Hélder Muteia iniciou sua análise destacando o impacto negativo da informalidade que predomina no tecido empresarial de Moçambique. Segundo ele, o empresariado nacional ainda se encontra numa fase muito inicial e vulnerável, exacerbada pela natureza informal de muitas unidades produtivas. “A informalidade impede a integração das unidades produtivas nos processos fiscais e financeiros do país, o que, por sua vez, torna impossível a formulação de políticas públicas eficazes para o sector”, afirmou.

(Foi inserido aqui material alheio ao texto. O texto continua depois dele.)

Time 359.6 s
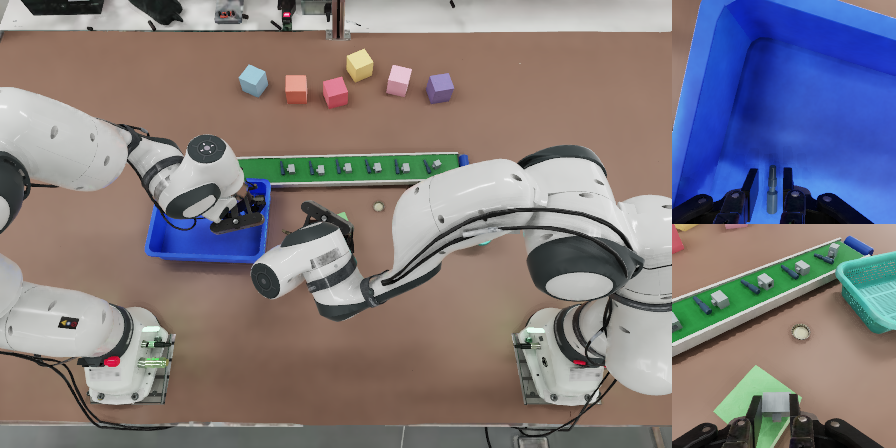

Os números são alarmantes: 80% dos operadores económicos do país actuam no sector informal, e quase metade do Produto Interno Bruto (PIB) de Moçambique provém desta área. A informalidade limita a capacidade de inovação, dificulta o acesso a crédito e promove uma concorrência desleal, onde o capital humano e o acesso a mercados ficam comprometidos. A falta de regulamentação e de políticas públicas que integrem estas unidades no sistema económico formal é uma das maiores barreiras ao crescimento sustentável.
Para Muteia, a solução não é a marginalização da informalidade, mas a sua gradual formalização. Ele defende que é necessário criar mecanismos que incentivem os pequenos empresários a dar o passo para a formalização, através de incentivos fiscais, capacitação e suporte à gestão empresarial. “A economia não pode continuar a ser sustentada por unidades produtivas que não cumprem com as normas fiscais e financeiras. Precisamos de um sistema económico que seja inclusivo, mas que também seja justo e eficaz”, sublinhou.

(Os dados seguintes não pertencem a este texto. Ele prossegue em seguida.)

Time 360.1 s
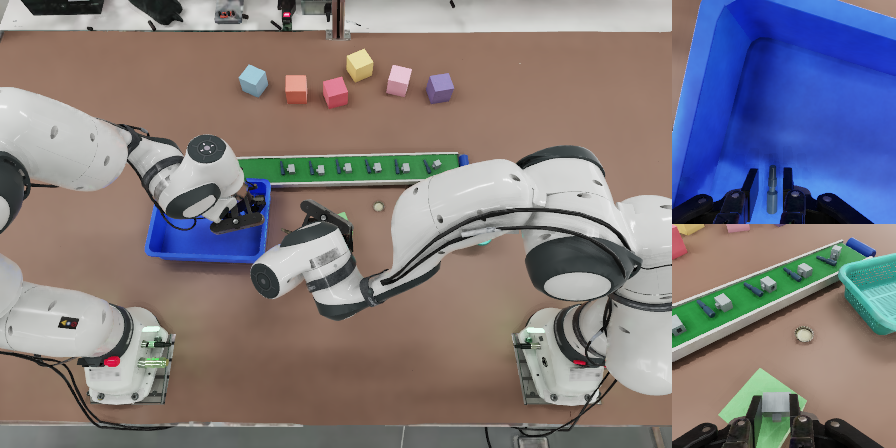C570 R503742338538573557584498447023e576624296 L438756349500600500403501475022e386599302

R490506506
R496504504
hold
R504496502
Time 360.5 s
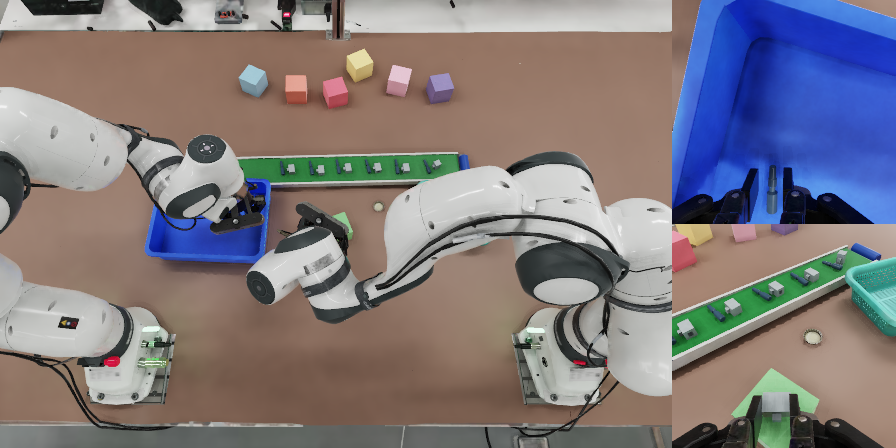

Outro tema central abordado por Muteia foi a questão dos elevados custos de transação, um problema estrutural que penaliza fortemente a competitividade da economia moçambicana. Ele exemplificou o caso do feijão, um dos produtos agrícolas mais consumidos no país. “Num distrito como Sanga, uma lata de feijão que custa 600 meticais pode chegar a 1.200 meticais na Cidade de Lichinga, após percorrer apenas 100 quilómetros. Este aumento de preço não é devido à transformação do produto, mas sim ao peso dos custos de transação”, explicou Muteia.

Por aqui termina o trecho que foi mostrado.